Mining giant BHP now considers its Mt Arthur thermal coal mine in the Hunter Valley a liability, after slashing hundreds of millions of dollars from its value.
- The Mt Arthur project was worth $2 billion just a few years ago
- The value has now plummeted to negative $200 million
- Analysts say it points to a bleak outlook for thermal coal
The mine, which is the largest operating coal mine in New South Wales, was worth $2 billion just a few years ago, but that was cut by more than $1 billion in January.
In the latest write-down, the company now puts the mine’s value at negative $200 million, which chief financial officer David Lamont said reflected “rehab and restoration” commitments.
As it looks to divest thermal coal assets globally, BHP is halfway through a two-year process to find a buyer for Mt Arthur.
Speaking from London, BHP chief executive Mike Henry was questioned on whether the company had left it too late to sell the mine.
“I would just say we are where we are and so I don’t really want to get into revisiting the past because there were obviously factors that we considered at that time,” he said.
“We did give ourselves two years at the time that we announced this one year ago, so there was clear recognition that there was a process to be undertaken and all options remain open for consideration.”
The mine employs 2,000 people, but Mr Henry did not address whether the company would consider decommissioning it if a buyer could not be found.

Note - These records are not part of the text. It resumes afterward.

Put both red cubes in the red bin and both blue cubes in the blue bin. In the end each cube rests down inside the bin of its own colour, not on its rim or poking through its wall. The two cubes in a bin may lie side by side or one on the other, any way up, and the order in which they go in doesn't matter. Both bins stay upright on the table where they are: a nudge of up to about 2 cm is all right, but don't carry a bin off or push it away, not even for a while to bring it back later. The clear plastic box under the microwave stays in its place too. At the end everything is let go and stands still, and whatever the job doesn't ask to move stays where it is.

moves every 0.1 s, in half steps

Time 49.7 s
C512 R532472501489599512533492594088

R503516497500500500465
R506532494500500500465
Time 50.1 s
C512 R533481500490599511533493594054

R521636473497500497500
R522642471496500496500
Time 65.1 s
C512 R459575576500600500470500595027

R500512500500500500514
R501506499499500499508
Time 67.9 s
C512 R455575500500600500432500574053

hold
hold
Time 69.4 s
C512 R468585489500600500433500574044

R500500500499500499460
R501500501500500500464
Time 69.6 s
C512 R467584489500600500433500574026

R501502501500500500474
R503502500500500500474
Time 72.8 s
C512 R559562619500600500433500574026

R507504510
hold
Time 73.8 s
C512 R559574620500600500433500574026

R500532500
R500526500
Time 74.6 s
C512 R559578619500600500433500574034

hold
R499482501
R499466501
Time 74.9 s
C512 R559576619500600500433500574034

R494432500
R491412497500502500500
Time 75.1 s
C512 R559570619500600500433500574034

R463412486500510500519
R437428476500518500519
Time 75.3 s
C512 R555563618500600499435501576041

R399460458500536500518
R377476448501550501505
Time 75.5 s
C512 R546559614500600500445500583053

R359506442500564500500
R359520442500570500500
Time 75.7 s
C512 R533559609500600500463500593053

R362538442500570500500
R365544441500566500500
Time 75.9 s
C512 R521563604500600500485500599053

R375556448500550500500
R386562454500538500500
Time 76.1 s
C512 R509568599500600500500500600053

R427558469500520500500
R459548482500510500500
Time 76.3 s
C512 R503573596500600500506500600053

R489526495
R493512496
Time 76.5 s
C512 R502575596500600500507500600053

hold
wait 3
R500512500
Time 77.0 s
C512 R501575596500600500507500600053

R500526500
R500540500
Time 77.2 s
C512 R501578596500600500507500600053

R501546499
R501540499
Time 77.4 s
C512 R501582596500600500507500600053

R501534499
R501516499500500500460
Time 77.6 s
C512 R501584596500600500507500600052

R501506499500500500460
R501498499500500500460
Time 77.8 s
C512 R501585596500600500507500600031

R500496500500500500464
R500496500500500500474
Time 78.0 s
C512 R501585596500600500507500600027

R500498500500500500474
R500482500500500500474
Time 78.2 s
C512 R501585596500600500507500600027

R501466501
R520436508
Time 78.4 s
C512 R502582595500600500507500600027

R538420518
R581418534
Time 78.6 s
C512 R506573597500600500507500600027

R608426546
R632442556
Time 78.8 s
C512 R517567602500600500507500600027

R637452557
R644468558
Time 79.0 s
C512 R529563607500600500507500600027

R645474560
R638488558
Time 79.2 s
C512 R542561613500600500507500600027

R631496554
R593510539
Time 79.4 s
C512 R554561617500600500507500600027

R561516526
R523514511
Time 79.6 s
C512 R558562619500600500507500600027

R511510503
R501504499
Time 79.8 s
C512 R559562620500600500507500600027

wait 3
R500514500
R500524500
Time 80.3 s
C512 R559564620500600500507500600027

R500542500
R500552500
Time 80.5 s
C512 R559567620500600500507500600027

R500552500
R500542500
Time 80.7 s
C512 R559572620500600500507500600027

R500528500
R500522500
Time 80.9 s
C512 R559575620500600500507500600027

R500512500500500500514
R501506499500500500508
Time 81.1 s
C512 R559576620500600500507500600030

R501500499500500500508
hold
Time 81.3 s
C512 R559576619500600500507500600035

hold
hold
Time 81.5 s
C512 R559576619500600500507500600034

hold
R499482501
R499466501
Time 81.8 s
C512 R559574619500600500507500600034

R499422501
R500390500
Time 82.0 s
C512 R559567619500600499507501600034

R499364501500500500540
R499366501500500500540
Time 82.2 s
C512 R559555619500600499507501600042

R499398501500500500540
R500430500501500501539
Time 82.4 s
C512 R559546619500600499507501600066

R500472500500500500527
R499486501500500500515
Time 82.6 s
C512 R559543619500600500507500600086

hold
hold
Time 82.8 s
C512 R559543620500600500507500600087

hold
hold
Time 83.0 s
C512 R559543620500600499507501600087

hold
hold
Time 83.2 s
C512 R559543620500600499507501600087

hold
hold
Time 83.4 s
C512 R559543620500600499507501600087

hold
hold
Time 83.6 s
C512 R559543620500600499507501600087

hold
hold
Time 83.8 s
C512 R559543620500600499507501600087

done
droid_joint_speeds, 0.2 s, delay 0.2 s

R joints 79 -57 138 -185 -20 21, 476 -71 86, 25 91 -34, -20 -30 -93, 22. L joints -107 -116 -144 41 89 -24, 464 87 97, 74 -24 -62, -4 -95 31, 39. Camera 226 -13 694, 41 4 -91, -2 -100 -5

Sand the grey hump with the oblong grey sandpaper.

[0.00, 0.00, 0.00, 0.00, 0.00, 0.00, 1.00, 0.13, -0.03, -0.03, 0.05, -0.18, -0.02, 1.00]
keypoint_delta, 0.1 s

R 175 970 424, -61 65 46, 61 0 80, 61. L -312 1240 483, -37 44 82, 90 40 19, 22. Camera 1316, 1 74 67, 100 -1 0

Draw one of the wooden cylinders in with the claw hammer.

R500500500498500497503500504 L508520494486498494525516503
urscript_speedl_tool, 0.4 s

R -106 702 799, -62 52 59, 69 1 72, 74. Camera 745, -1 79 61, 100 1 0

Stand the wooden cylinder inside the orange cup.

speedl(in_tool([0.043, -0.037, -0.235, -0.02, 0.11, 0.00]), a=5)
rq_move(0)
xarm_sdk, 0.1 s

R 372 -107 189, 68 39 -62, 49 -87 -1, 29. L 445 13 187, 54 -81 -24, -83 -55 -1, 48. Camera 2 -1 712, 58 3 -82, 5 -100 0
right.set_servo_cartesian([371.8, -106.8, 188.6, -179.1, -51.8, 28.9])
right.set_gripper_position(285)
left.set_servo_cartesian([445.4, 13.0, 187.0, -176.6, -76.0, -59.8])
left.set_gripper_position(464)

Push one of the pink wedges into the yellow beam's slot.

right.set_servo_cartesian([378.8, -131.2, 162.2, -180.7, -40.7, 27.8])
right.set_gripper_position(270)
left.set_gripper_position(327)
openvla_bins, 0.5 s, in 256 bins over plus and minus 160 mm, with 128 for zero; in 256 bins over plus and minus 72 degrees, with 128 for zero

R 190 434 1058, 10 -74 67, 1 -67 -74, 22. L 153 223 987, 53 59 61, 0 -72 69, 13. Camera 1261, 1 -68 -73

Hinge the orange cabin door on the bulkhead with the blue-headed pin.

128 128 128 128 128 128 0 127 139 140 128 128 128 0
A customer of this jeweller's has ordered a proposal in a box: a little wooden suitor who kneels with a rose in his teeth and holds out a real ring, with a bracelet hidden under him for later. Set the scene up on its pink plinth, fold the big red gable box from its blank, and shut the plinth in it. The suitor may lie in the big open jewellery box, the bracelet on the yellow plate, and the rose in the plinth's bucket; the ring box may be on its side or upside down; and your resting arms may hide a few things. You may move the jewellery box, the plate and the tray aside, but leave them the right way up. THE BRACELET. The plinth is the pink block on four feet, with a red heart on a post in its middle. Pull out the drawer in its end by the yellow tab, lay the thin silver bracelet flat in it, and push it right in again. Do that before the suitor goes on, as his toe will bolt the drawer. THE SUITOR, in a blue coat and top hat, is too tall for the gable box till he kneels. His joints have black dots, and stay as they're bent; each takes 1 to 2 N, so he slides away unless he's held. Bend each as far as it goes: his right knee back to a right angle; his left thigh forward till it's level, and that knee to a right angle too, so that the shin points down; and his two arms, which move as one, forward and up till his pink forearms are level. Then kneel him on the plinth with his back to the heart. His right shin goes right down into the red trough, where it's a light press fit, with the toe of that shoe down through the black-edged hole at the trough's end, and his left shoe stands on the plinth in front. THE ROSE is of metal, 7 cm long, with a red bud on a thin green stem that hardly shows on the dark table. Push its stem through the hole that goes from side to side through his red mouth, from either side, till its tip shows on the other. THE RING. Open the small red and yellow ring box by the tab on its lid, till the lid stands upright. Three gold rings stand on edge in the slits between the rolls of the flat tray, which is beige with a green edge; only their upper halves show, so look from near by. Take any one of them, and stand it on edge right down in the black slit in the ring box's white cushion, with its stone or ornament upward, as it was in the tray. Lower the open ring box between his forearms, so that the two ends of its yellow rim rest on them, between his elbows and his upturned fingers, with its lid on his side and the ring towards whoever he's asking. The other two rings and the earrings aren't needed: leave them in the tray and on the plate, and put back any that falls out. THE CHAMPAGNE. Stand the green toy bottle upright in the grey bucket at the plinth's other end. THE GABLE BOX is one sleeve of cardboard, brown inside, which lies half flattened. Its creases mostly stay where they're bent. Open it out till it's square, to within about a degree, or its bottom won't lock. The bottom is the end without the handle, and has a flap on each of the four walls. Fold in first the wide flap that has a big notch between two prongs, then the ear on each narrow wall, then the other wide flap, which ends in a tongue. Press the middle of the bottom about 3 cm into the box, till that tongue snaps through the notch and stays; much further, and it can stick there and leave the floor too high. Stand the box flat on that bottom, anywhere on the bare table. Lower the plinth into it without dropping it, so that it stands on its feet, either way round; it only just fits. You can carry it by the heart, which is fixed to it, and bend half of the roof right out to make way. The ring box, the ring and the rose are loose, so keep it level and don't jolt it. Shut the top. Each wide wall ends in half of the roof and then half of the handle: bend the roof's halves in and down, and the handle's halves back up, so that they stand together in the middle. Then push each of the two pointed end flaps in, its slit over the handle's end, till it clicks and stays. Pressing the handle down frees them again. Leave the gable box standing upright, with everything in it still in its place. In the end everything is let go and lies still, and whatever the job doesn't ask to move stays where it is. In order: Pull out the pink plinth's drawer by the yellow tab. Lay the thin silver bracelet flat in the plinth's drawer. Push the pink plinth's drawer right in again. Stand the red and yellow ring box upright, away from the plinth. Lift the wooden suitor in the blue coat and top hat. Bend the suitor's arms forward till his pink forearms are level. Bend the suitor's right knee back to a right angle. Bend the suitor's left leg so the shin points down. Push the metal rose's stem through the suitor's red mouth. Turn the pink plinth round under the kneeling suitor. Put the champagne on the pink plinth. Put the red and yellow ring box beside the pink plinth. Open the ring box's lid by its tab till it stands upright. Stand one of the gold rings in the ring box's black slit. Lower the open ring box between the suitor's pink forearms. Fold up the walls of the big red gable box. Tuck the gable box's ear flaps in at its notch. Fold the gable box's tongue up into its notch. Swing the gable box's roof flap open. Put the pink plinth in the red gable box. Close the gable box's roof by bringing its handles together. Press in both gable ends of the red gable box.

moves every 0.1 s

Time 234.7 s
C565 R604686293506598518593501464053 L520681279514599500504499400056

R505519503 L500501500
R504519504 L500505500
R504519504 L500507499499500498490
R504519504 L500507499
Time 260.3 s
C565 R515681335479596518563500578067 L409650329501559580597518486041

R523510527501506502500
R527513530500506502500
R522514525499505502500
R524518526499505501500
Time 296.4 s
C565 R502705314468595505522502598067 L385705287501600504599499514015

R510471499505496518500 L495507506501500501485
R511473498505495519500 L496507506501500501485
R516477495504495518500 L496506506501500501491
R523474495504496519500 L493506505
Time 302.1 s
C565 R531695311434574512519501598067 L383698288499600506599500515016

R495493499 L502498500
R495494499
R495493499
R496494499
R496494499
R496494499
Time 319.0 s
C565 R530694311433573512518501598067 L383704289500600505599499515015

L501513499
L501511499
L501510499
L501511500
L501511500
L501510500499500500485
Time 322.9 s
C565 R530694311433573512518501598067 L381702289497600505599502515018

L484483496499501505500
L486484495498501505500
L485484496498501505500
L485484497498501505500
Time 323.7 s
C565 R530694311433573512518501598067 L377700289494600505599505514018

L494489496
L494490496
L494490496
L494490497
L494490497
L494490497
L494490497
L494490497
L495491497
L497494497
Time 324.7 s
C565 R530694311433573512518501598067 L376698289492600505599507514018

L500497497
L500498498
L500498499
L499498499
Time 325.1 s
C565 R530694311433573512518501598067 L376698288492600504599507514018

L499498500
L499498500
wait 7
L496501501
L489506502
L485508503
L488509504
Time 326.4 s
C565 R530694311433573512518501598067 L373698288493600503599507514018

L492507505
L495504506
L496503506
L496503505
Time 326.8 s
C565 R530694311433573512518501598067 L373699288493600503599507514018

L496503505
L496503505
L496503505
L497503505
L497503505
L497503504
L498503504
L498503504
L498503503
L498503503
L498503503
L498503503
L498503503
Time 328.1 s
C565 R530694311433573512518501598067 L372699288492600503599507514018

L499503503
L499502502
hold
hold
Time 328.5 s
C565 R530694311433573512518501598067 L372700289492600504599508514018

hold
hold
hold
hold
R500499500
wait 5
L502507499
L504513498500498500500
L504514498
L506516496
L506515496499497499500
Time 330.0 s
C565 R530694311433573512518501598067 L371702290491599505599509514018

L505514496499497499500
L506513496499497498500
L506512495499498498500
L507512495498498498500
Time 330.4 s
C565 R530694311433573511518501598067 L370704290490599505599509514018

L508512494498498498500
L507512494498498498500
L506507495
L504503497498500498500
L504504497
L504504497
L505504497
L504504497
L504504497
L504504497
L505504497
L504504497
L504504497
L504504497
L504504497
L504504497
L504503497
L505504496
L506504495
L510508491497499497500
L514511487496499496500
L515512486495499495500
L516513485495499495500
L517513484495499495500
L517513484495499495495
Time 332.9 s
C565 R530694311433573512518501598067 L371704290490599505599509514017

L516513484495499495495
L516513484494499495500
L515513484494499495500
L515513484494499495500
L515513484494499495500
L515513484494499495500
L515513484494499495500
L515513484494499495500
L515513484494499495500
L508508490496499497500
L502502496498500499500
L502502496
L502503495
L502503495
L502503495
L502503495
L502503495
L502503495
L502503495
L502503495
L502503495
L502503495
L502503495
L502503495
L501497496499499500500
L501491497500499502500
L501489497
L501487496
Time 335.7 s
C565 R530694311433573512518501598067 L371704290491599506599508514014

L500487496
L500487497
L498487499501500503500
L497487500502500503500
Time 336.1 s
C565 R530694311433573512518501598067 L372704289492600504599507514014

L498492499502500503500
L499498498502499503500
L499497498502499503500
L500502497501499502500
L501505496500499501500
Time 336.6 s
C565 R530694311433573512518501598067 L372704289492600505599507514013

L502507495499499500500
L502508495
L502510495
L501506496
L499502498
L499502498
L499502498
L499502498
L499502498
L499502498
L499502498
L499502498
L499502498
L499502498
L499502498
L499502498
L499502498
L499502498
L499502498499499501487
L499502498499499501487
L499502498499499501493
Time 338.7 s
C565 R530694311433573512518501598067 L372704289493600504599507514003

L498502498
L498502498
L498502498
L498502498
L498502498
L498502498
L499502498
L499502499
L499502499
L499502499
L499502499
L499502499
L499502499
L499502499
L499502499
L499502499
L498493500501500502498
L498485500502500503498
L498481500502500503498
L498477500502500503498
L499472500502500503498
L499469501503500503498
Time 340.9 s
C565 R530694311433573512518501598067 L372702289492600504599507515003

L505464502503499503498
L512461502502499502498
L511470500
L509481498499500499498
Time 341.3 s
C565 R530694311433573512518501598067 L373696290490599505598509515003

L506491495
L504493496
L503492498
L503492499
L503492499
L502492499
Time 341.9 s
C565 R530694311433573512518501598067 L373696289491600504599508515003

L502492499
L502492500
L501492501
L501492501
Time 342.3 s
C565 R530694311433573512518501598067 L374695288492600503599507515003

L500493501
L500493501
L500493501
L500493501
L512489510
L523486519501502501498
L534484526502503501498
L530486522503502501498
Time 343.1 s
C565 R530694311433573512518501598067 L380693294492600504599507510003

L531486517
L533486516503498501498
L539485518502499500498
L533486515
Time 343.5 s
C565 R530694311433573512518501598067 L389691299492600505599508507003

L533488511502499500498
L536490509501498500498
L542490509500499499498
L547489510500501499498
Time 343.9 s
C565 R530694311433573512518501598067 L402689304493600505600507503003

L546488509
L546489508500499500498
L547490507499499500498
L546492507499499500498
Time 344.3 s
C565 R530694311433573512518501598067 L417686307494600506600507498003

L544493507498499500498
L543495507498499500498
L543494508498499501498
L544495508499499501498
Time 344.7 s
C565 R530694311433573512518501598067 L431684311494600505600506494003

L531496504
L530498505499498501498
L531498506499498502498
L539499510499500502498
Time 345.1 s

BHP sees thermal coal ‘in decline’, says analyst
Resource analyst with Wood Mackenzie Rory Simington said the asset write-down showed BHP was predicting an uncertain future for thermal coal.
“BHP have made a decision to exit thermal coal and I think they would be expecting to see lower coal prices going forward as a result of lower demand,” Mr Simington said.
“Over the past few years, BHP’s costs at Mt Arthur have increased quite substantially. That’s been another driver.”
Fleeing fossil fuels
Two months ago, the company sold its stake in Colombia’s Cerrejon coal mine to Glencore.
Mr Simington believed it was “definitely still possible” for BHP to sell the Mt Arthur project, but a “smaller and smaller pool of investors” would be in the market.
“Thermal coal is a relatively small part of their portfolio and it doesn’t cost them all that much to exit it in terms of the overall value of the company,” he said.
“We still have a positive valuation for Mt Arthur and we think that’s probably because the coal prices that we’re using for that valuation are higher than what BHP are using.”
The write-down came on the same day as the company announced a merger with gas producer Woodside Petroleum worth $20 billion.
The company has been under increasing pressure from investors to divest its fossil fuel interests.